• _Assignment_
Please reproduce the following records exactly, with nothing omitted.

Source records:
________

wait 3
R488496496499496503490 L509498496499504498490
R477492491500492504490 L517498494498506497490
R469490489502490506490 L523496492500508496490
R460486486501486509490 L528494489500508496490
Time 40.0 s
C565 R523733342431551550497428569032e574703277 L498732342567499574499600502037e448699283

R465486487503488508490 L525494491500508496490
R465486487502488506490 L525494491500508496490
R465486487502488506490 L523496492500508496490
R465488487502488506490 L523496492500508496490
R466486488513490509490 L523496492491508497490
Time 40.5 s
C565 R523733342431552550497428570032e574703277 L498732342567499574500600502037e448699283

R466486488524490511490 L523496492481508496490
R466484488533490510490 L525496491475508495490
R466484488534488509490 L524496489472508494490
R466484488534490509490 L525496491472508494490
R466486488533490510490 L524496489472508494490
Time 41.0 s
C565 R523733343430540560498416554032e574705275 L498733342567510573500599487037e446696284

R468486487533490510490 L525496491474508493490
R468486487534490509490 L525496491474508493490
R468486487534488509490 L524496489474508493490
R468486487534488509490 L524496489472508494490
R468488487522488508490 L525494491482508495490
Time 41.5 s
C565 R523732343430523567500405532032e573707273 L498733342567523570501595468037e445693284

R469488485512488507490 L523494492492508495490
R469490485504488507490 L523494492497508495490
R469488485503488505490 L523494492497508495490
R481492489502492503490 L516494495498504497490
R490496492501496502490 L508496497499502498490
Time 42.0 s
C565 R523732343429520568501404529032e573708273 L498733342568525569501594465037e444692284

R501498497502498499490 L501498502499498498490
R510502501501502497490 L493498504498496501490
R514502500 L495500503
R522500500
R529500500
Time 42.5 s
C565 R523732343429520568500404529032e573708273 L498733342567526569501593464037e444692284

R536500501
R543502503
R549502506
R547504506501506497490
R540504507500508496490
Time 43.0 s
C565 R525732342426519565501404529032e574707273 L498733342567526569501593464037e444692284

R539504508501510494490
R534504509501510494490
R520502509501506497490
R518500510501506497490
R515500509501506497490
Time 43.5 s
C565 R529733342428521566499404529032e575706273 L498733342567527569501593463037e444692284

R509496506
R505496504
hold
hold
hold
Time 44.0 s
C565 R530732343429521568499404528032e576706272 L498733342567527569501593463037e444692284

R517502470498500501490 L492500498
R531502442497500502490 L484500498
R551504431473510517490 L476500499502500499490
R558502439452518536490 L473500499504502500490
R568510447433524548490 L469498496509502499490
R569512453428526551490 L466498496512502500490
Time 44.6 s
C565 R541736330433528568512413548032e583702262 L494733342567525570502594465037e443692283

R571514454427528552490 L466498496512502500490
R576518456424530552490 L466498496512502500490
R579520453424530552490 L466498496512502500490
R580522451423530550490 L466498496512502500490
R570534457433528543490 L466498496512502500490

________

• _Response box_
wait 3
R488496496499496503490 L509498496499504498490
R477492491500492504490 L517498494498506497490
R469490489502490506490 L523496492500508496490
R460486486501486509490 L528494489500508496490
Time 40.0 s
C565 R523733342431551550497428569032e574703277 L498732342567499574499600502037e448699283

R465486487503488508490 L525494491500508496490
R465486487502488506490 L525494491500508496490
R465486487502488506490 L523496492500508496490
R465488487502488506490 L523496492500508496490
R466486488513490509490 L523496492491508497490
Time 40.5 s
C565 R523733342431552550497428570032e574703277 L498732342567499574500600502037e448699283

R466486488524490511490 L523496492481508496490
R466484488533490510490 L525496491475508495490
R466484488534488509490 L524496489472508494490
R466484488534490509490 L525496491472508494490
R466486488533490510490 L524496489472508494490
Time 41.0 s
C565 R523733343430540560498416554032e574705275 L498733342567510573500599487037e446696284

R468486487533490510490 L525496491474508493490
R468486487534490509490 L525496491474508493490
R468486487534488509490 L524496489474508493490
R468486487534488509490 L524496489472508494490
R468488487522488508490 L525494491482508495490
Time 41.5 s
C565 R523732343430523567500405532032e573707273 L498733342567523570501595468037e445693284

R469488485512488507490 L523494492492508495490
R469490485504488507490 L523494492497508495490
R469488485503488505490 L523494492497508495490
R481492489502492503490 L516494495498504497490
R490496492501496502490 L508496497499502498490
Time 42.0 s
C565 R523732343429520568501404529032e573708273 L498733342568525569501594465037e444692284

R501498497502498499490 L501498502499498498490
R510502501501502497490 L493498504498496501490
R514502500 L495500503
R522500500
R529500500
Time 42.5 s
C565 R523732343429520568500404529032e573708273 L498733342567526569501593464037e444692284

R536500501
R543502503
R549502506
R547504506501506497490
R540504507500508496490
Time 43.0 s
C565 R525732342426519565501404529032e574707273 L498733342567526569501593464037e444692284

R539504508501510494490
R534504509501510494490
R520502509501506497490
R518500510501506497490
R515500509501506497490
Time 43.5 s
C565 R529733342428521566499404529032e575706273 L498733342567527569501593463037e444692284

R509496506
R505496504
hold
hold
hold
Time 44.0 s
C565 R530732343429521568499404528032e576706272 L498733342567527569501593463037e444692284

R517502470498500501490 L492500498
R531502442497500502490 L484500498
R551504431473510517490 L476500499502500499490
R558502439452518536490 L473500499504502500490
R568510447433524548490 L469498496509502499490
R569512453428526551490 L466498496512502500490
Time 44.6 s
C565 R541736330433528568512413548032e583702262 L494733342567525570502594465037e443692283

R571514454427528552490 L466498496512502500490
R576518456424530552490 L466498496512502500490
R579520453424530552490 L466498496512502500490
R580522451423530550490 L466498496512502500490
R570534457433528543490 L466498496512502500490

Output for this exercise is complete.